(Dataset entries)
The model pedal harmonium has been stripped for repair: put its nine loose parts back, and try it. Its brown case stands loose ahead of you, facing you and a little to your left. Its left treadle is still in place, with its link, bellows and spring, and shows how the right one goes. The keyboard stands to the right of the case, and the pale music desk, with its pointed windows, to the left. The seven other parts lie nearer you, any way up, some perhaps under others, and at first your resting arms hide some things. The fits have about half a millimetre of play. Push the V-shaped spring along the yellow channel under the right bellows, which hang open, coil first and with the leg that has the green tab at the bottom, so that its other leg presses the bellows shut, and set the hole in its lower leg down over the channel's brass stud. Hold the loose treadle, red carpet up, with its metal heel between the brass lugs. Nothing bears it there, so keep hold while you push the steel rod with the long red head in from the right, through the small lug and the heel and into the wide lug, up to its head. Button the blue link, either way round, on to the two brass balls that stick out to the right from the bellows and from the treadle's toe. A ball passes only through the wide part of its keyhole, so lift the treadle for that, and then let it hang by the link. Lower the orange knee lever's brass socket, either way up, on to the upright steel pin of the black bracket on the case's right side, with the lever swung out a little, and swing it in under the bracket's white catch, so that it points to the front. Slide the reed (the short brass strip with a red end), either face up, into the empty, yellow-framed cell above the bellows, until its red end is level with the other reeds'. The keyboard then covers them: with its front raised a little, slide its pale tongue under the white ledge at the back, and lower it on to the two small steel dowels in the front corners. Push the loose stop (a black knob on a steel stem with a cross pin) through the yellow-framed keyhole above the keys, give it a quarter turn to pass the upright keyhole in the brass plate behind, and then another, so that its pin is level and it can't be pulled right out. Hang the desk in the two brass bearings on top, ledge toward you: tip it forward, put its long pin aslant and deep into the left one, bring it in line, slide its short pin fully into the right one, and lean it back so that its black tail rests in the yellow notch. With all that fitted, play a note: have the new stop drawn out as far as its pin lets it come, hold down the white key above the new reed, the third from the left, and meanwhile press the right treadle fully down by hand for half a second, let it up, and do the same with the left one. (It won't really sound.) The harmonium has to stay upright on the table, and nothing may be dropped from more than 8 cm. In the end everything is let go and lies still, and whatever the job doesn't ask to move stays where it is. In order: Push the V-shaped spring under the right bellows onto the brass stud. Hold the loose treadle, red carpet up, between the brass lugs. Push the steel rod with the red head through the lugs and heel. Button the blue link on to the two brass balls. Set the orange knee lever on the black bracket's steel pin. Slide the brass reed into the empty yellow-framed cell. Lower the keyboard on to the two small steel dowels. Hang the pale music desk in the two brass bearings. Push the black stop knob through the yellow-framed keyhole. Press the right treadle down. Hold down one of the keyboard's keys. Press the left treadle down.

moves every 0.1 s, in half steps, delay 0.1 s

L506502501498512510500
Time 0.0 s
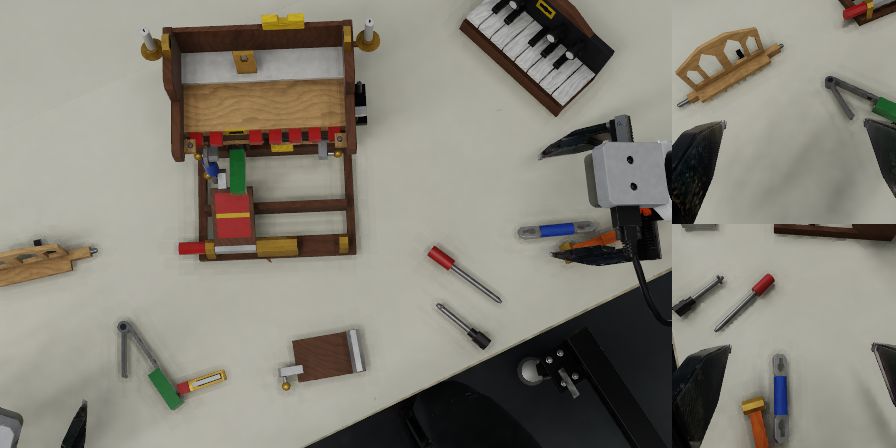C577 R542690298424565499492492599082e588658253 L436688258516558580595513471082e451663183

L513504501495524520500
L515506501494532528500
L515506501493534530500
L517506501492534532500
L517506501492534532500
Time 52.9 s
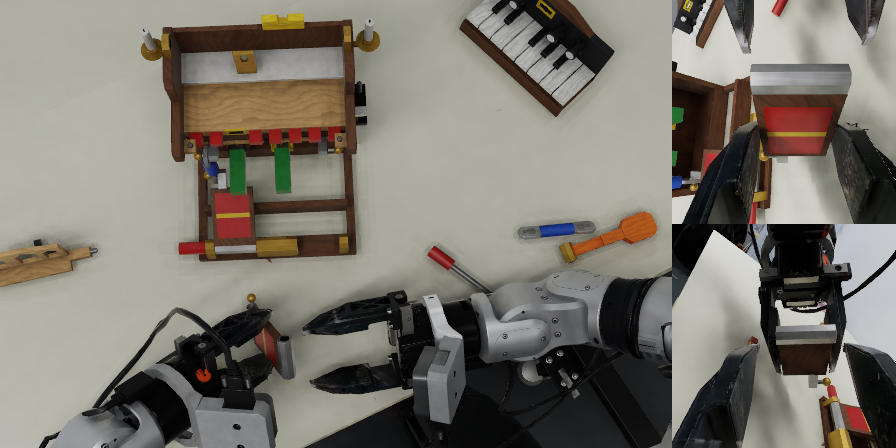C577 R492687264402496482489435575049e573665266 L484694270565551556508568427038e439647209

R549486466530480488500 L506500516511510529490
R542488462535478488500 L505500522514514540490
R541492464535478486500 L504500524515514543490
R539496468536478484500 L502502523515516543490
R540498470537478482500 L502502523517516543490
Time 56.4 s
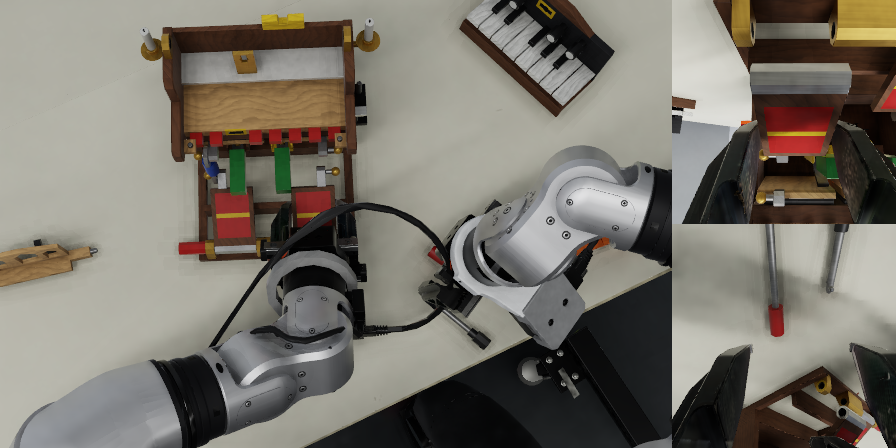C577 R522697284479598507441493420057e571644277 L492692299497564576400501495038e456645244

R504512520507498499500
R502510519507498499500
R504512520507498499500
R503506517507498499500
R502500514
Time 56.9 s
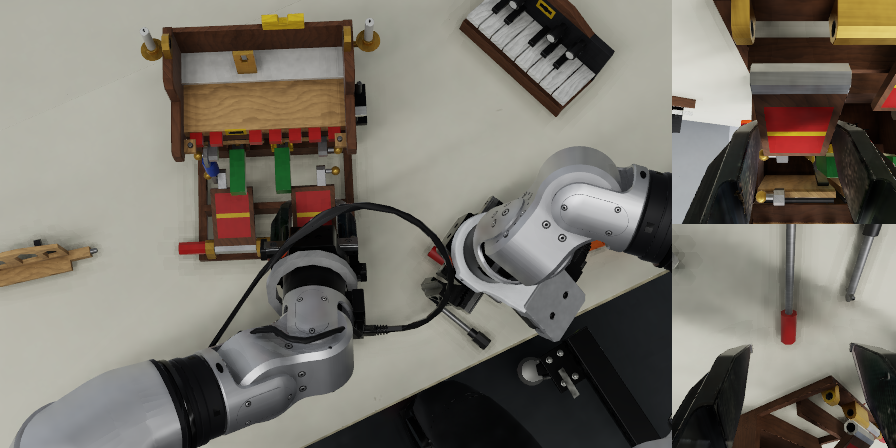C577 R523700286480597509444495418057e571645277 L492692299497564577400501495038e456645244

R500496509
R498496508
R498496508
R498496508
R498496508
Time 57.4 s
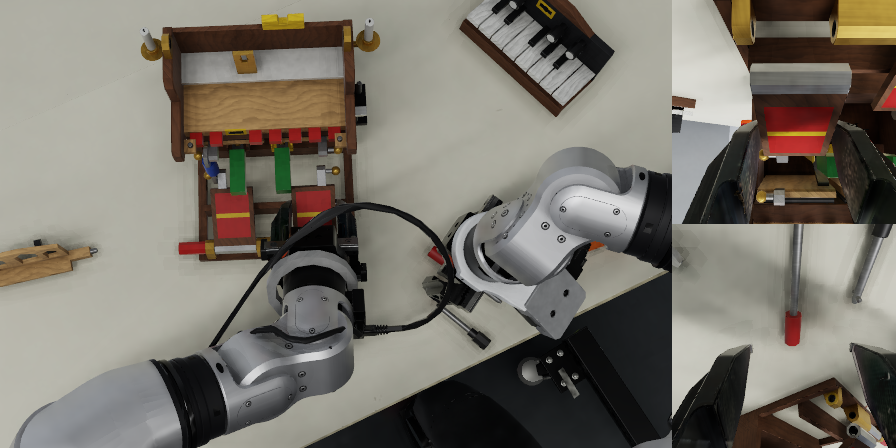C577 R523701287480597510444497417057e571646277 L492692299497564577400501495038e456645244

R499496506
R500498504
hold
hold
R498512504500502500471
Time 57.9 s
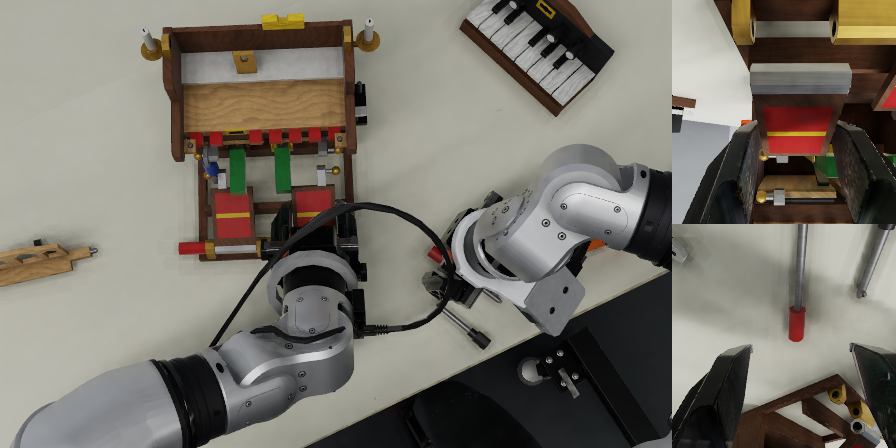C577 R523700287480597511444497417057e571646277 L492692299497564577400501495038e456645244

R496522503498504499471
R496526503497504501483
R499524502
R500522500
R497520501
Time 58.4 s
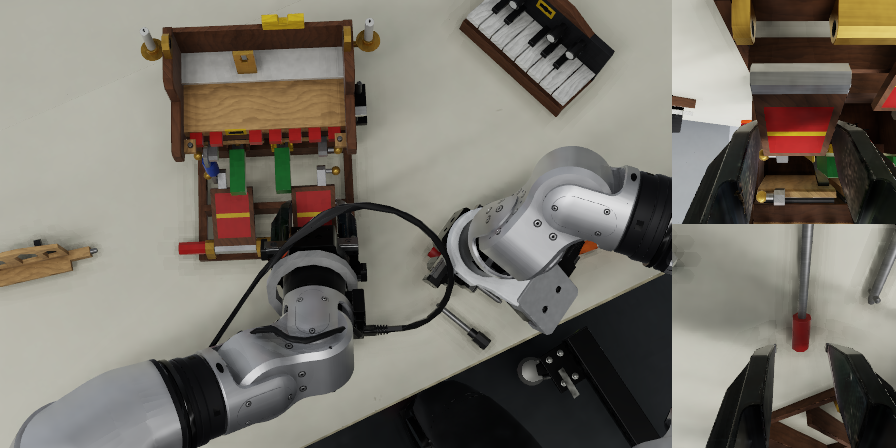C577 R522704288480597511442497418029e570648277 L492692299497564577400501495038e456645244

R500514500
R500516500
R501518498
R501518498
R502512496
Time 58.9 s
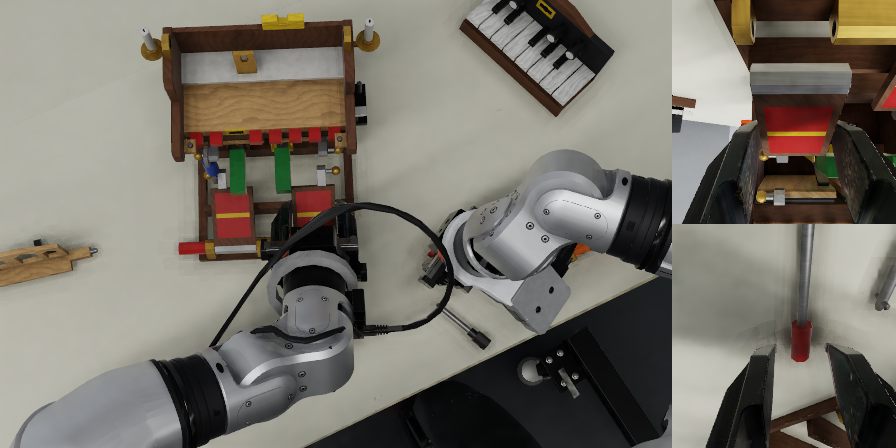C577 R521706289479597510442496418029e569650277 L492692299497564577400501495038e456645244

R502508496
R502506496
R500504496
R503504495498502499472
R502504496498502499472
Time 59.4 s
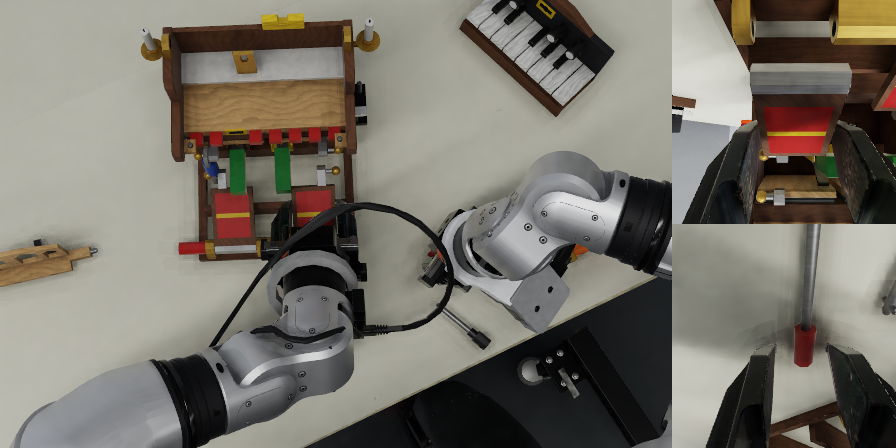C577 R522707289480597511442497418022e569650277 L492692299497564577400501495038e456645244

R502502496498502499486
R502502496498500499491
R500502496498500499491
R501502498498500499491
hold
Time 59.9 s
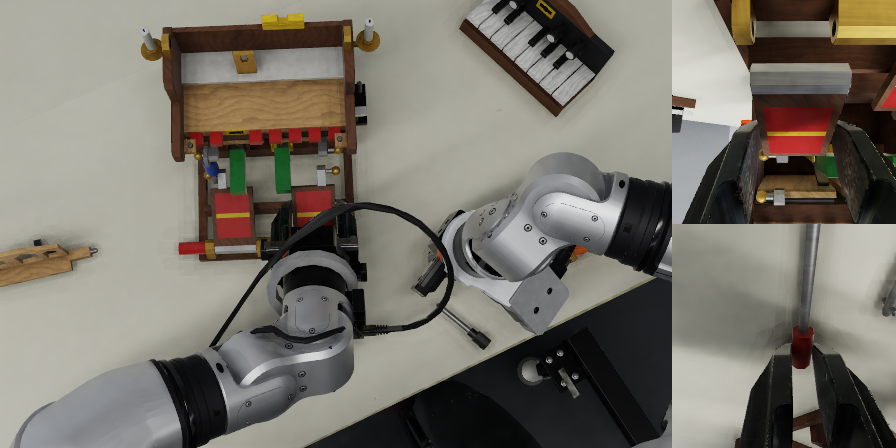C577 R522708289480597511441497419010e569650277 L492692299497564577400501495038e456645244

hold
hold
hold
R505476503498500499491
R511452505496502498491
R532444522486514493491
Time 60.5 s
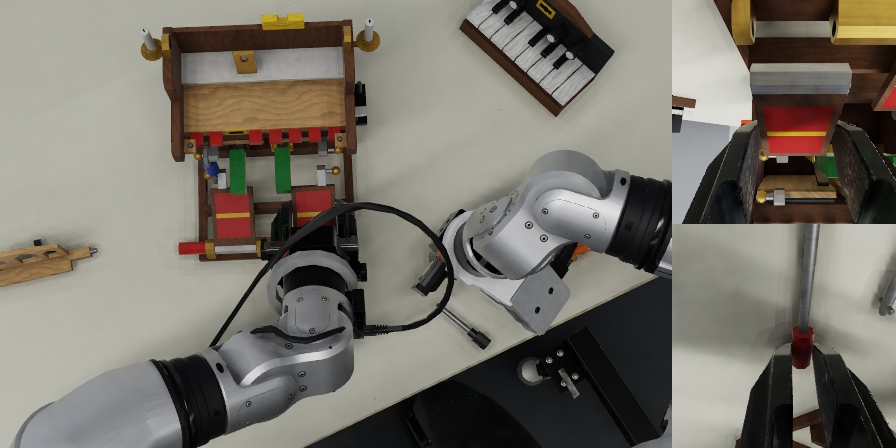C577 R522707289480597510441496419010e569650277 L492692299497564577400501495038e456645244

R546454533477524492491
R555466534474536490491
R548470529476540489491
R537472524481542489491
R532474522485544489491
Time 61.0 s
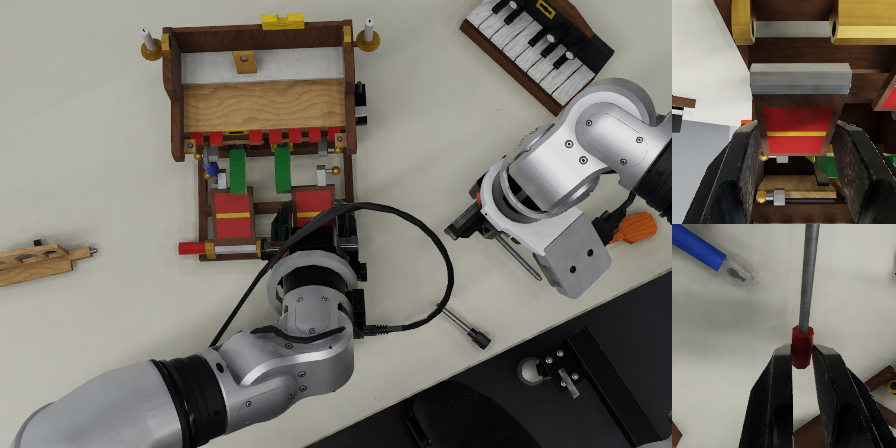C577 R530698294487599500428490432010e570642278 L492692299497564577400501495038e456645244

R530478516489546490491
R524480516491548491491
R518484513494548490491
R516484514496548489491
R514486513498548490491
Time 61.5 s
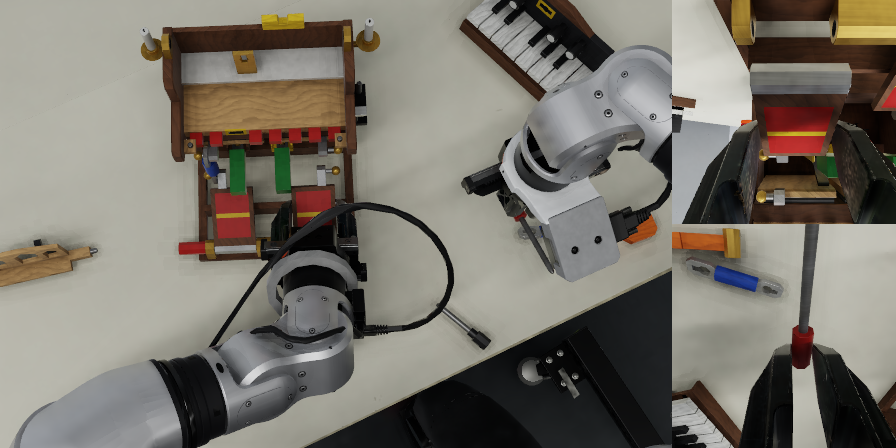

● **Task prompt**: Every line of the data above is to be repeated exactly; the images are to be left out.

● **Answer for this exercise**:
The model pedal harmonium has been stripped for repair: put its nine loose parts back, and try it. Its brown case stands loose ahead of you, facing you and a little to your left. Its left treadle is still in place, with its link, bellows and spring, and shows how the right one goes. The keyboard stands to the right of the case, and the pale music desk, with its pointed windows, to the left. The seven other parts lie nearer you, any way up, some perhaps under others, and at first your resting arms hide some things. The fits have about half a millimetre of play. Push the V-shaped spring along the yellow channel under the right bellows, which hang open, coil first and with the leg that has the green tab at the bottom, so that its other leg presses the bellows shut, and set the hole in its lower leg down over the channel's brass stud. Hold the loose treadle, red carpet up, with its metal heel between the brass lugs. Nothing bears it there, so keep hold while you push the steel rod with the long red head in from the right, through the small lug and the heel and into the wide lug, up to its head. Button the blue link, either way round, on to the two brass balls that stick out to the right from the bellows and from the treadle's toe. A ball passes only through the wide part of its keyhole, so lift the treadle for that, and then let it hang by the link. Lower the orange knee lever's brass socket, either way up, on to the upright steel pin of the black bracket on the case's right side, with the lever swung out a little, and swing it in under the bracket's white catch, so that it points to the front. Slide the reed (the short brass strip with a red end), either face up, into the empty, yellow-framed cell above the bellows, until its red end is level with the other reeds'. The keyboard then covers them: with its front raised a little, slide its pale tongue under the white ledge at the back, and lower it on to the two small steel dowels in the front corners. Push the loose stop (a black knob on a steel stem with a cross pin) through the yellow-framed keyhole above the keys, give it a quarter turn to pass the upright keyhole in the brass plate behind, and then another, so that its pin is level and it can't be pulled right out. Hang the desk in the two brass bearings on top, ledge toward you: tip it forward, put its long pin aslant and deep into the left one, bring it in line, slide its short pin fully into the right one, and lean it back so that its black tail rests in the yellow notch. With all that fitted, play a note: have the new stop drawn out as far as its pin lets it come, hold down the white key above the new reed, the third from the left, and meanwhile press the right treadle fully down by hand for half a second, let it up, and do the same with the left one. (It won't really sound.) The harmonium has to stay upright on the table, and nothing may be dropped from more than 8 cm. In the end everything is let go and lies still, and whatever the job doesn't ask to move stays where it is. In order: Push the V-shaped spring under the right bellows onto the brass stud. Hold the loose treadle, red carpet up, between the brass lugs. Push the steel rod with the red head through the lugs and heel. Button the blue link on to the two brass balls. Set the orange knee lever on the black bracket's steel pin. Slide the brass reed into the empty yellow-framed cell. Lower the keyboard on to the two small steel dowels. Hang the pale music desk in the two brass bearings. Push the black stop knob through the yellow-framed keyhole. Press the right treadle down. Hold down one of the keyboard's keys. Press the left treadle down.

moves every 0.1 s, in half steps, delay 0.1 s

L506502501498512510500
Time 0.0 s
C577 R542690298424565499492492599082e588658253 L436688258516558580595513471082e451663183

L513504501495524520500
L515506501494532528500
L515506501493534530500
L517506501492534532500
L517506501492534532500
Time 52.9 s
C577 R492687264402496482489435575049e573665266 L484694270565551556508568427038e439647209

R549486466530480488500 L506500516511510529490
R542488462535478488500 L505500522514514540490
R541492464535478486500 L504500524515514543490
R539496468536478484500 L502502523515516543490
R540498470537478482500 L502502523517516543490
Time 56.4 s
C577 R522697284479598507441493420057e571644277 L492692299497564576400501495038e456645244

R504512520507498499500
R502510519507498499500
R504512520507498499500
R503506517507498499500
R502500514
Time 56.9 s
C577 R523700286480597509444495418057e571645277 L492692299497564577400501495038e456645244

R500496509
R498496508
R498496508
R498496508
R498496508
Time 57.4 s
C577 R523701287480597510444497417057e571646277 L492692299497564577400501495038e456645244

R499496506
R500498504
hold
hold
R498512504500502500471
Time 57.9 s
C577 R523700287480597511444497417057e571646277 L492692299497564577400501495038e456645244

R496522503498504499471
R496526503497504501483
R499524502
R500522500
R497520501
Time 58.4 s
C577 R522704288480597511442497418029e570648277 L492692299497564577400501495038e456645244

R500514500
R500516500
R501518498
R501518498
R502512496
Time 58.9 s
C577 R521706289479597510442496418029e569650277 L492692299497564577400501495038e456645244

R502508496
R502506496
R500504496
R503504495498502499472
R502504496498502499472
Time 59.4 s
C577 R522707289480597511442497418022e569650277 L492692299497564577400501495038e456645244

R502502496498502499486
R502502496498500499491
R500502496498500499491
R501502498498500499491
hold
Time 59.9 s
C577 R522708289480597511441497419010e569650277 L492692299497564577400501495038e456645244

hold
hold
hold
R505476503498500499491
R511452505496502498491
R532444522486514493491
Time 60.5 s
C577 R522707289480597510441496419010e569650277 L492692299497564577400501495038e456645244

R546454533477524492491
R555466534474536490491
R548470529476540489491
R537472524481542489491
R532474522485544489491
Time 61.0 s
C577 R530698294487599500428490432010e570642278 L492692299497564577400501495038e456645244

R530478516489546490491
R524480516491548491491
R518484513494548490491
R516484514496548489491
R514486513498548490491
Time 61.5 s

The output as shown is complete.